Over the past forty years, Lynda Benglis has developed a distinctive and influential sculptural language. Benglis rose to prominence during the 1960s and ’70s, a time when her singular practice both intersected with and transcended the categories of post-Minimalism and feminist art. Benglis’s sculptures suggest a remarkable range of influences, including the gestures of Abstract Expressionist painting, geological flows, and ceremonial totems. They rely on both exposing process and crafting feats of illusion to create sumptuous forms.
Originally from Louisiana, Benglis moved to New York in the mid-1960s and began her career as a painter influenced by Minimalism and Color Field painting. In 1968, she began creating her “Fallen Paintings” by pouring brightly colored latex in overlapping flows directly onto the floor, critically engaging with earlier painters like Jackson Pollock and Helen Frankenthaler. Benglis would gradually expand the range of her sculptural materials to include polyurethane foam, beeswax, plaster, cast aluminum, and bronze to name just a few. She moved effortlessly from floor to corner to wall and back again creating objects with palpable ties to her body and its potential actions, which have often been described as “frozen gestures.” Resisting the characterization as a process-based artist, Benglis equally embraced symbolism and decoration, confounding expectations and transforming the relationship between the viewer and the sculptural object.

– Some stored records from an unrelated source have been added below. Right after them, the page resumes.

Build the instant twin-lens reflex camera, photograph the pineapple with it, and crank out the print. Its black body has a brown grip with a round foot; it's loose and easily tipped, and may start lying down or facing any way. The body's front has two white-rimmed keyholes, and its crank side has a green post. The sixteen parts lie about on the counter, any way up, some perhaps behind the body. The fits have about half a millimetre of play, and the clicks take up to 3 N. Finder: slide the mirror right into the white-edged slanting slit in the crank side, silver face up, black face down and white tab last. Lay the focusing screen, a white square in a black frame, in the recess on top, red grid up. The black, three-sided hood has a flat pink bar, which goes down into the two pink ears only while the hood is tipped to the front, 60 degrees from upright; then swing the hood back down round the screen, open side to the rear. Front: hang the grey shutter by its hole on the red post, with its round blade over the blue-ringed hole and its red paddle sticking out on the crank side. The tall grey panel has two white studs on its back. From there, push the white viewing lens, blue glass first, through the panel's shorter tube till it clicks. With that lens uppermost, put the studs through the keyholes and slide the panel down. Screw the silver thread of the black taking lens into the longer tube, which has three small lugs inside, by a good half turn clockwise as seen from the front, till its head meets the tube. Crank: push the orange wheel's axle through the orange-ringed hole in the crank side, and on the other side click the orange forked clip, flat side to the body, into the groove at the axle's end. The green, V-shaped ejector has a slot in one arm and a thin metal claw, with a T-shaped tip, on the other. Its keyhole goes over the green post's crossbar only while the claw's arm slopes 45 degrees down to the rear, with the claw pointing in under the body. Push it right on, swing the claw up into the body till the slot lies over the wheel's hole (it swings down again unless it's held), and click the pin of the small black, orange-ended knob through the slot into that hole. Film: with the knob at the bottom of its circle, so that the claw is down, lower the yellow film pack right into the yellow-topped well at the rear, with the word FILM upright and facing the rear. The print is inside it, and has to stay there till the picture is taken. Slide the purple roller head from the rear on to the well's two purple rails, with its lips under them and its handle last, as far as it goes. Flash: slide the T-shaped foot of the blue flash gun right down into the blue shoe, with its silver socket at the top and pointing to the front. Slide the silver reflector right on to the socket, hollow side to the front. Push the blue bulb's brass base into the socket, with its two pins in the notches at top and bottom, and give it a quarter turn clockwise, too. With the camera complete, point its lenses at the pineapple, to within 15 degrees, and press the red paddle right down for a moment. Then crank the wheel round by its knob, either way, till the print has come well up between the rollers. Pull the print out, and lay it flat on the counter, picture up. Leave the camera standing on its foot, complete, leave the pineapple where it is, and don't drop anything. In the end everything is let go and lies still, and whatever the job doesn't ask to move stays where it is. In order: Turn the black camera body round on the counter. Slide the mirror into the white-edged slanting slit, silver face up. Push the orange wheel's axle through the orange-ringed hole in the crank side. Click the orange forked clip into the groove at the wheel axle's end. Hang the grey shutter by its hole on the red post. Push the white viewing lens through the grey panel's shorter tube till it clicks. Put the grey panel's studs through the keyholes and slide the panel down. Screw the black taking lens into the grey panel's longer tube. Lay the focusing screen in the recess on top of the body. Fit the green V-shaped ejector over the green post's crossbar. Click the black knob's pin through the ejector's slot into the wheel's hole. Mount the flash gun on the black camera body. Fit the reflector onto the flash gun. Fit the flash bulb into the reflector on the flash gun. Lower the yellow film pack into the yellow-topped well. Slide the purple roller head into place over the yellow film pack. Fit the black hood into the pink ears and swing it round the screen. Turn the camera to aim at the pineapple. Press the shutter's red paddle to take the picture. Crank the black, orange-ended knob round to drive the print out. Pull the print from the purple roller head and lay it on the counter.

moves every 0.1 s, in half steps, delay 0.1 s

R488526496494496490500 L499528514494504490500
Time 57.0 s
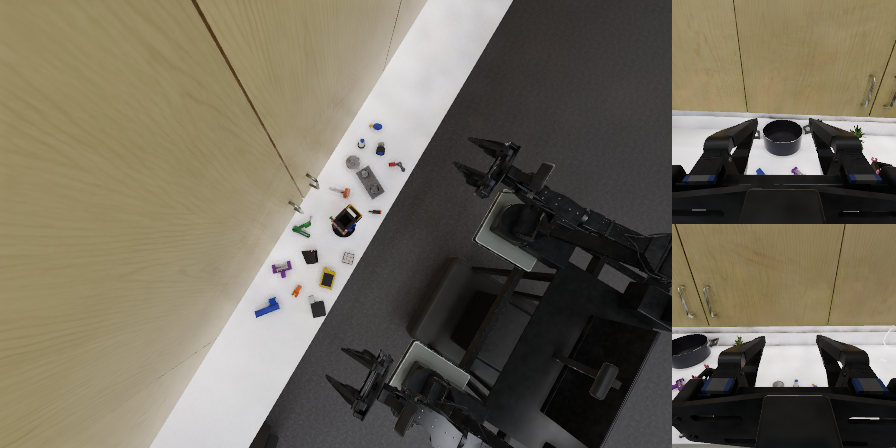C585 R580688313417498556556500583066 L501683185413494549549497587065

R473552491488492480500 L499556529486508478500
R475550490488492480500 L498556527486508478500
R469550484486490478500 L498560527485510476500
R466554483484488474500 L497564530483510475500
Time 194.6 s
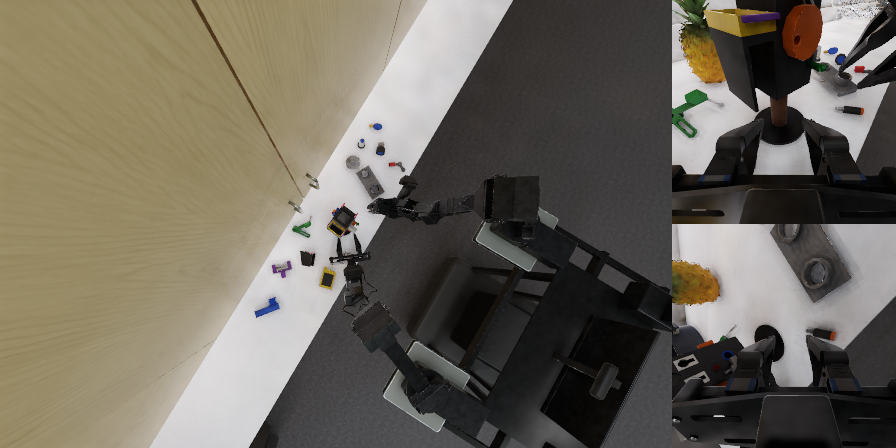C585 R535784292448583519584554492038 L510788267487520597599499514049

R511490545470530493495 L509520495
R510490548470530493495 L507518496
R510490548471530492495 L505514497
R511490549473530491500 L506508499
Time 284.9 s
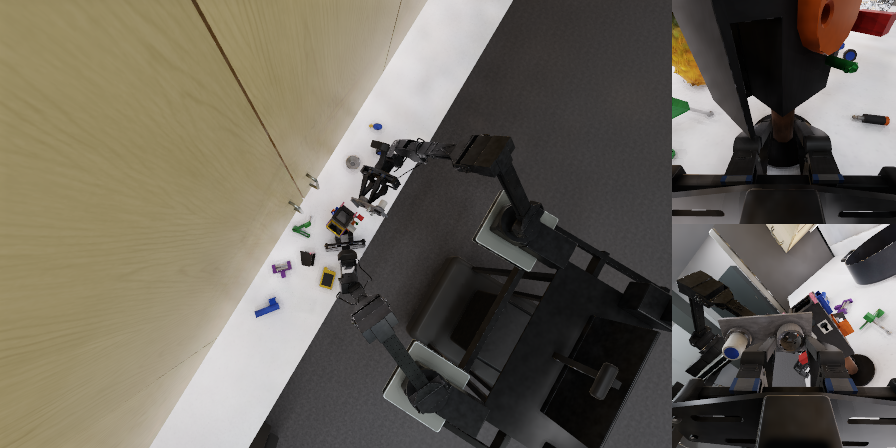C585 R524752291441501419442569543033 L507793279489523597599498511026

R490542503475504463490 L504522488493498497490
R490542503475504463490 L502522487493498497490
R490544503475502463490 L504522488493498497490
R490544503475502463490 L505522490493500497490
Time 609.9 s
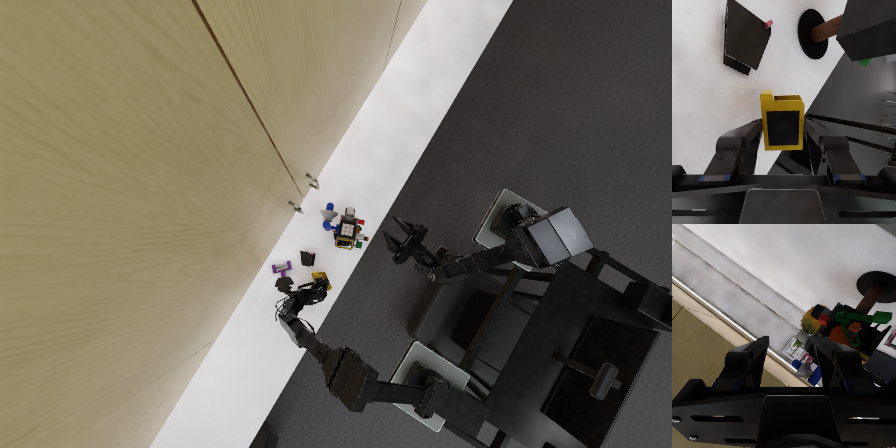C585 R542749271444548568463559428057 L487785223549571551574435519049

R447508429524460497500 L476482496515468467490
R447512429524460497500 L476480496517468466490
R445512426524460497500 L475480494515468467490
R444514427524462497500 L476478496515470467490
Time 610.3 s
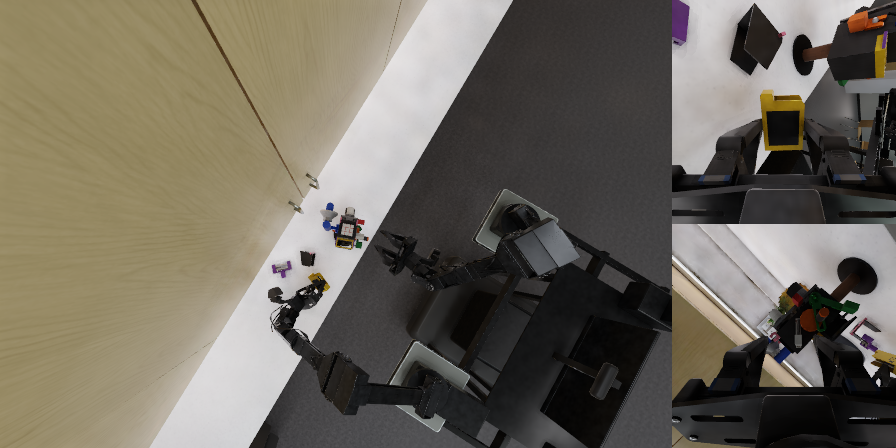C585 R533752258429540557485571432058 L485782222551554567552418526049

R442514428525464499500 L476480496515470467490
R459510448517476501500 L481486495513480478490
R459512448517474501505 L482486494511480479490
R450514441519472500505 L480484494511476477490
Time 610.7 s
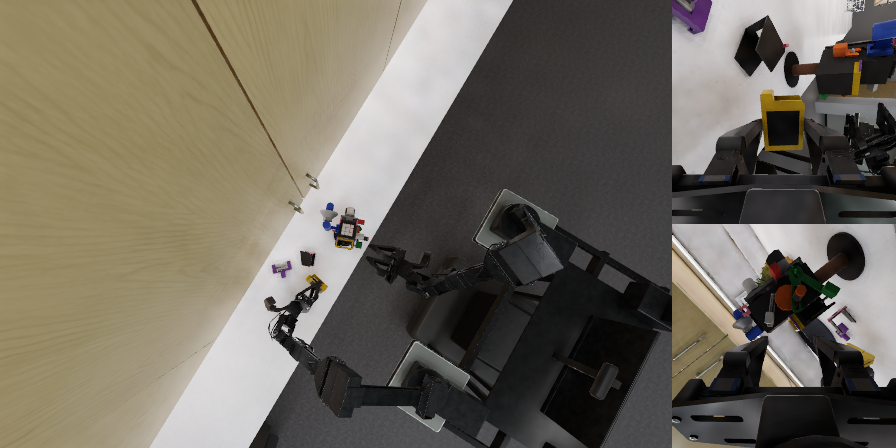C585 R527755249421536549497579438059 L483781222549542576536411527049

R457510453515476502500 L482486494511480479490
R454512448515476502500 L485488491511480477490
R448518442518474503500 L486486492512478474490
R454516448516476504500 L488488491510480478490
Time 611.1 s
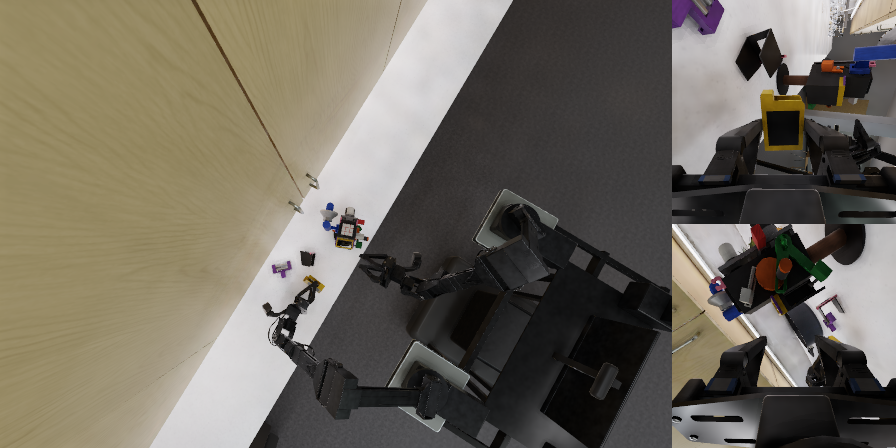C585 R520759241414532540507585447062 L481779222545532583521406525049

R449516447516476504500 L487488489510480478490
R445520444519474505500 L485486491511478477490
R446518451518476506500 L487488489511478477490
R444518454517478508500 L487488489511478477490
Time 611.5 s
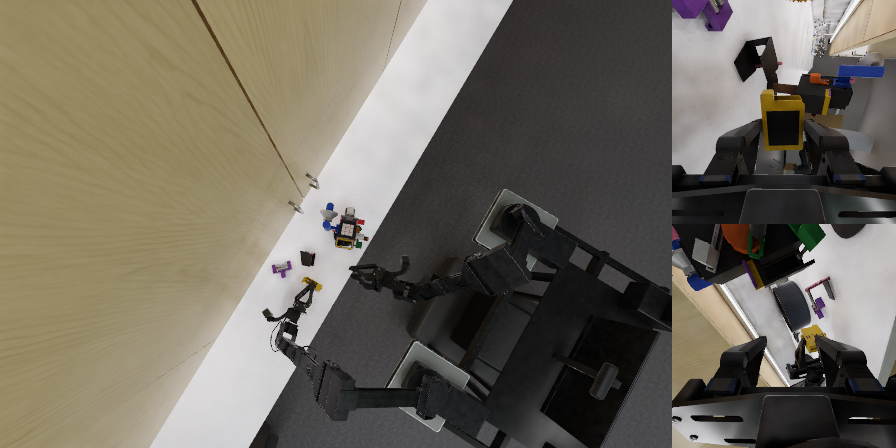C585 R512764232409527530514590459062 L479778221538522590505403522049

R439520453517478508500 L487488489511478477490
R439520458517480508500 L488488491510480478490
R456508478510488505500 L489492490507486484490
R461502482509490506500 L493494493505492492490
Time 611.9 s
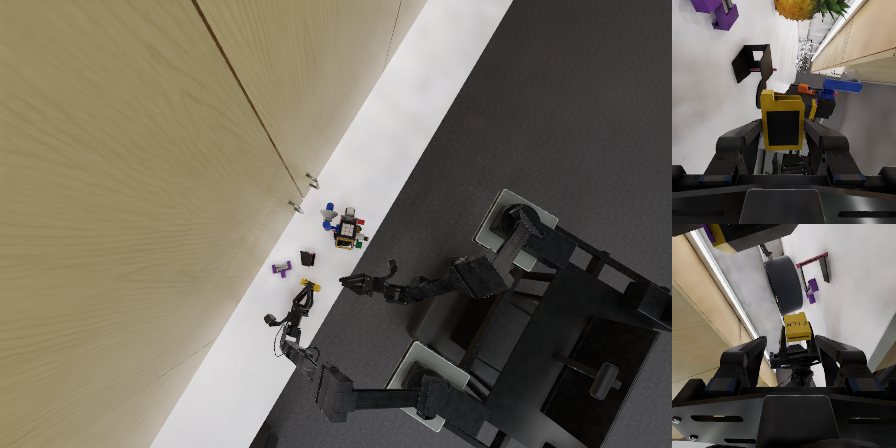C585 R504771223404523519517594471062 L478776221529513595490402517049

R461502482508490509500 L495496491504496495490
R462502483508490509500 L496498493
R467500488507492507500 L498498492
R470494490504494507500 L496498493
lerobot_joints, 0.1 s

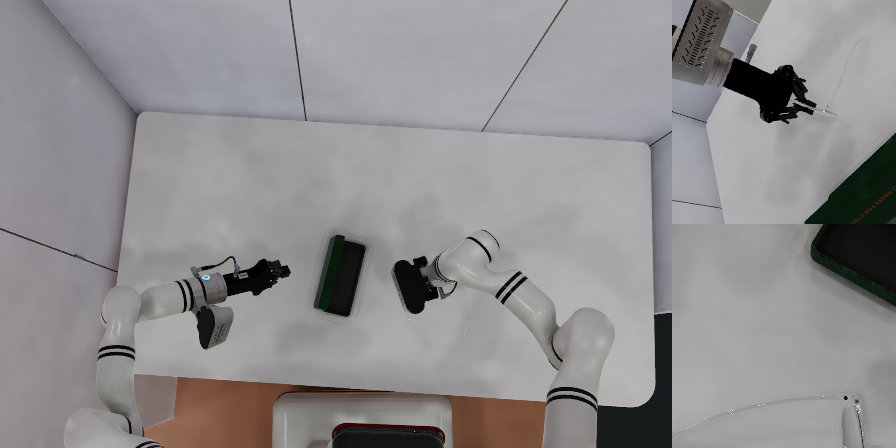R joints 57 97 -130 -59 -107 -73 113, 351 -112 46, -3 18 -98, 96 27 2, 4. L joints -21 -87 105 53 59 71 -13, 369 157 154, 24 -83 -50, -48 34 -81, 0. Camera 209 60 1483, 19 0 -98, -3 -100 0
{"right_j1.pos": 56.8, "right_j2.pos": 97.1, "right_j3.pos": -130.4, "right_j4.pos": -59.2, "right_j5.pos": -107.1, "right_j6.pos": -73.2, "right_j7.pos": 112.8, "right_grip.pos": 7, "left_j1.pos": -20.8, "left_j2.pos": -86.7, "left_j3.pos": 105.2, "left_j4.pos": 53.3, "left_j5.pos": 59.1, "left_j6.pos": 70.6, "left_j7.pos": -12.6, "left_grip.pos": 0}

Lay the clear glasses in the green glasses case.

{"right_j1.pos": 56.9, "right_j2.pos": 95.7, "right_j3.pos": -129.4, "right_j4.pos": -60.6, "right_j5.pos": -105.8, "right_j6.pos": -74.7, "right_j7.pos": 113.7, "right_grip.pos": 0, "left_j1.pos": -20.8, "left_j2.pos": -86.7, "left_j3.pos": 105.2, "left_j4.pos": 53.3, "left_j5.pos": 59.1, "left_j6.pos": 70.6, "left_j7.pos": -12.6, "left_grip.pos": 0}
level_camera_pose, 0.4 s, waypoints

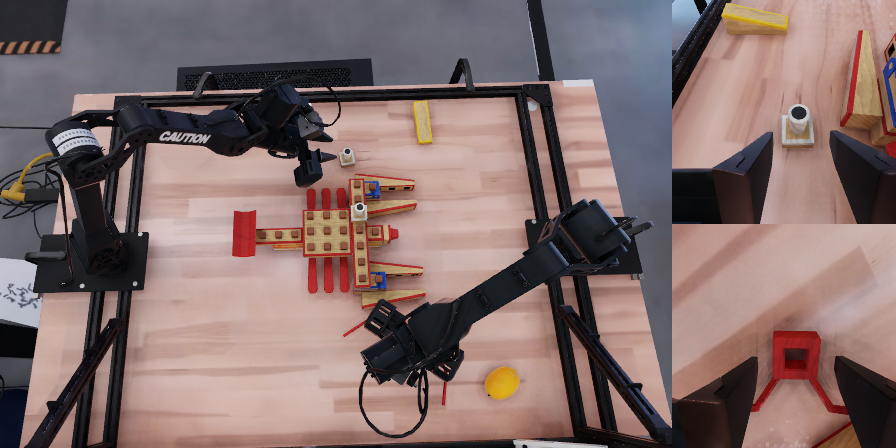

Alongside her sculptural output, Benglis created a radical body of work in video, photography, and media interventions that explore notions of power, gender relations, and role-playing. These works function in tandem with her sculpture to offer a pointed critique of sculptural machisimo and suggest a fluid awareness of gender and artistic identity. They also contribute to an understanding of the artist’s objects as simultaneously temporal and physically present, intuitive and psychologically charged.